Provided below is the “Introduction” to my new Civil War book, The Confederacy at Flood Tide. It is available at Amazon, Barnes & Noble, Wal-Mart and other bookstores. It is also a History Book Club Selection. (Abundant footnotes are in the book, but not in this free sample.) To inspect all of my books, please visit my author page at Amazon.
The Confederacy at Flood Tide was selected as a title to distinguish this book from the popular notion of the Confederacy at high tide. The latter expression is generally associated with Pickett’s Charge at Gettysburg, or, secondarily, the Rebel attack on Starkweather’s Hill at Perryville, Kentucky. However, the story of the Confederacy’s most opportune period for winning independence involved developments in Europe, Virginia, Washington, Maryland, Kentucky, Mississippi, and even Missouri and Arkansas.
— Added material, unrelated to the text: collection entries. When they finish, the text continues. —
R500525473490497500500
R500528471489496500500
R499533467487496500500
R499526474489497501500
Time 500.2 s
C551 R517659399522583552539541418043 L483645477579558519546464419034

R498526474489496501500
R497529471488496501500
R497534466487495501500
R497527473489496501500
Although it lasted only six months, from June to December 1862, the rising tide flooded all theaters of the war. It was not an isolated surge in Maryland or Kentucky. For example, at Prairie Grove, Arkansas, in early December 1862, more Missourians fought to win their state for the South than fought to keep it in the Union. Moreover, the Confederacy’s flood tide was not limited to military factors. It also swelled within the sectors of diplomacy, politics, and espionage. For instance, on July 4, 1862, the Confederacy signed a secret contract with a leading British warship builder for two deep-water ironclads superior to anything in the US Navy and capable of crossing the Atlantic.
The Confederacy never came closer to diplomatic recognition than in autumn 1862. After learning of the Union rout at Second Bull Run—known as Second Manassas in the South—in mid-September British Prime Minister Henry John Temple, Lord Palmerston, advocated intervention. In an exchange of letters with the British foreign secretary, Earl John Russell—who held a post comparable to US secretary of state, albeit somewhat more prestigious—Palmerston wrote: “The Federals got a very complete smashing, and it seems not altogether unlikely that still greater disasters await them, and that even Washington or Baltimore may fall into the hands of the Confederates. If this should happen, would it not be time for us to consider whether . . . England and France might not address the contending parties and recommend an arrangement upon the basis of separation?” Russell agreed and added that if mediation failed, “we ought ourselves to recognize the Southern states as an independent state.”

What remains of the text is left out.